Omnipod 5 reduces HbA1c
There were 305 adults who started automated insulin delivery (mean age, 57 years; 57% women; 50% white; 24% Black; 22% Hispanic) and 289 participants who completed the 13-week trial. The study group had a decrease in HbA1c from 8.2% at baseline to 7.4% at 13 weeks (difference, –0.8 percentage points; 95% CI, –1 to –0.7; P < .001 for noninferiority and superiority). Noninferior HbA1c declines were observed for adults receiving multiple daily injections before the trial (mean HbA1c change; –0.8 percentage points) and those receiving basal insulin only (mean HbA1c change; –1.2 percentage points; P for noninferiority < .001 for both).
Significant HbA1c declines were seen for all baseline HbA1c groups except for those with a baseline HbA1c of less than 7%. All racial-ethnic groups had significant HbA1c decreases, though Black adults had the lowest mean change at –0.5 percentage points. Adults using a GLP-1 had an HbA1c change of –0.9 percentage points, and those using an SGLT2 had a –0.8 percentage point change in HbA1c. The percentage of adults achieving an HbA1c of less than 7% rose from 14% at baseline to 37% at 13 weeks.

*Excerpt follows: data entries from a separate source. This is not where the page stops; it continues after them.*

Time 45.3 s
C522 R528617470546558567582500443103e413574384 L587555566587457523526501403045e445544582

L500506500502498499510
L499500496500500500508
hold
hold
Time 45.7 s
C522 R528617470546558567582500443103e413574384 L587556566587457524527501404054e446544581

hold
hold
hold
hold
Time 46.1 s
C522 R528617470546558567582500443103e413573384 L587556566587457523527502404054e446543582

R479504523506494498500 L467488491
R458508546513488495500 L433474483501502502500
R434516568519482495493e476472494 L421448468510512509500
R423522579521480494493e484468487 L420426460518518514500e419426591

Time in range rose from 45% at baseline 66% at 13 weeks (P < .001). The proportion of adults with a time in range of more than 70% increased from 19% at baseline to 42% at 13 weeks.
BMI increased from 34.9 kg/m2 at baseline to 35.1 kg/m2 at 13 weeks. Mean daily insulin requirements dropped from 0.8 U/kg at baseline to 0.57 U/kg with automated insulin delivery.
No serious adverse device effects were reported during the trial. There were 19 nonserious adverse device effects reported by 17 participants. One severe hypoglycemic event and 13 nonglycemic serious adverse events occurred during the trial, all of which were unrelated to the Omnipod 5.
Most users would recommend system
At the end of the study, 90% of participants said they would recommend using the Omnipod 5 to family or friends, 82% said it was easy to wear and 78% stated they would continue to use the system after the trial ended.
“It was noteworthy how effectively the automated insulin delivery system worked across a heterogeneous population, including those on adjunct therapies like GLP-1s or SGLT2 inhibitors, and regardless of education, income or insurance status,” Pasquel told Healio. “The high acceptance rate and ease of use, even among participants who may initially be considered less tech-savvy, underscore the accessibility and broad applicability of automated insulin delivery.”
Pasquel said future studies should examine outcomes over a long-time period and assess the efficacy automated insulin delivery in specific subgroups such as older adults.